Wittes, who was raised Jewish and attended religious day school, dished about Comey's discomfort with Trump's attempts to court him and pressure him into shutting down investigations into ties between Trump associates and Russian Federation.

In this May 3, 2017, file photo, FBI Director James Comey listens on Capitol Hill in Washington.

With the president departing on Friday afternoon for the first foreign visit of his presidency, focus was turning to the scope and nature of special counsel Robert Mueller's investigation into Russian interference in the United States election and links between the president's election campaign team and the Kremlin. Mueller will have sweeping powers and the authority to prosecute any crimes he uncovers.

The exchange supports claims that Trump sacked Comey over the bureau's probe into possible collusion between the real estate mogul's campaign and Moscow. He did not provide examples or evidence of any alleged "illegal acts".

France's Macron to meet Italian PM on Sunday
Macron also promised French troops: "I won't risk your lives for nothing. but my determination when in action will be total". As expected, he vowed to continue his predecessor's policy regarding France's military presence in West Africa.

Missouri's U.S. Senator Claire McCaskill is being very vocal after a meeting with Deputy Attorney General Rod J. Rosenstein yesterday.

What's more, it now appears this investigation has expanded to involve an individual who currently holds a senior post within the White House, not just an ex-aide (Michael Flynn) or campaign official (Paul Manafort).

In a written statement, Trump insisted anew there were no nefarious ties between his campaign and Russian Federation.

Initially Attorney General Janet Reno appointed Robert Fiske to be special prosecutor to look into the matter, but Fiske would be replaced by Kenneth Starr.

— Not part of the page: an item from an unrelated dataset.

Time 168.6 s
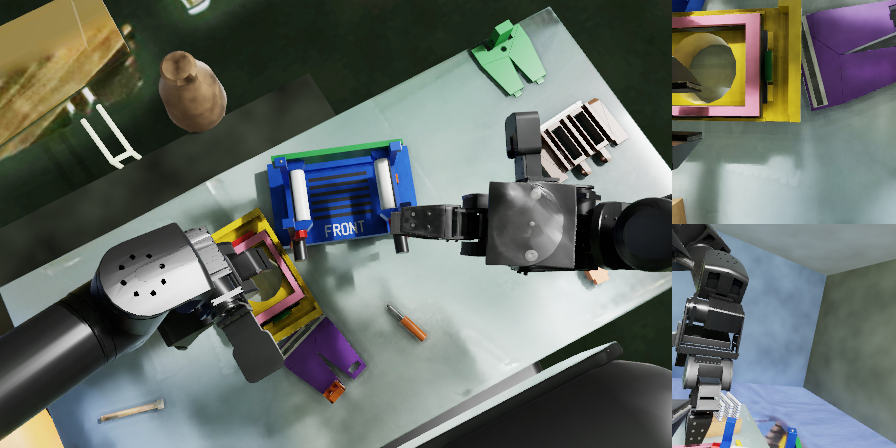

Despite such frustrations, members agreed that Rosenstein had received a warm reception from both Republicans and Democrats at the meeting, a development that they said showed not only praise for his selection of Mueller to oversee the probe but also a recognition that Republican resistance to an independent probe was futile.

The developments were a blow to White House efforts to tamp down interest in the Russian Federation investigation as Trump and his staff boarded Air Force One for Saudi Arabia, first stop on his first foreign trip as president.

In meetings behind closed doors with politicians on Thursday and Friday, Mr Rosenstein said he wrote the memo after Mr Trump told him one day before the 9 May sacking that he wanted to dismiss Mr Comey.

And at the Department of Education, a sprawling bureaucracy of 4,400 employees with a $68 billion budget, "all the key roles except for the secretary remain empty or filled with people in an acting capacity", said a Department of Education official. During a commencement address Wednesday at the Coast Guard Academy, he complained bitterly about criticism he's faced. "And they can not believe what they're finding", he said.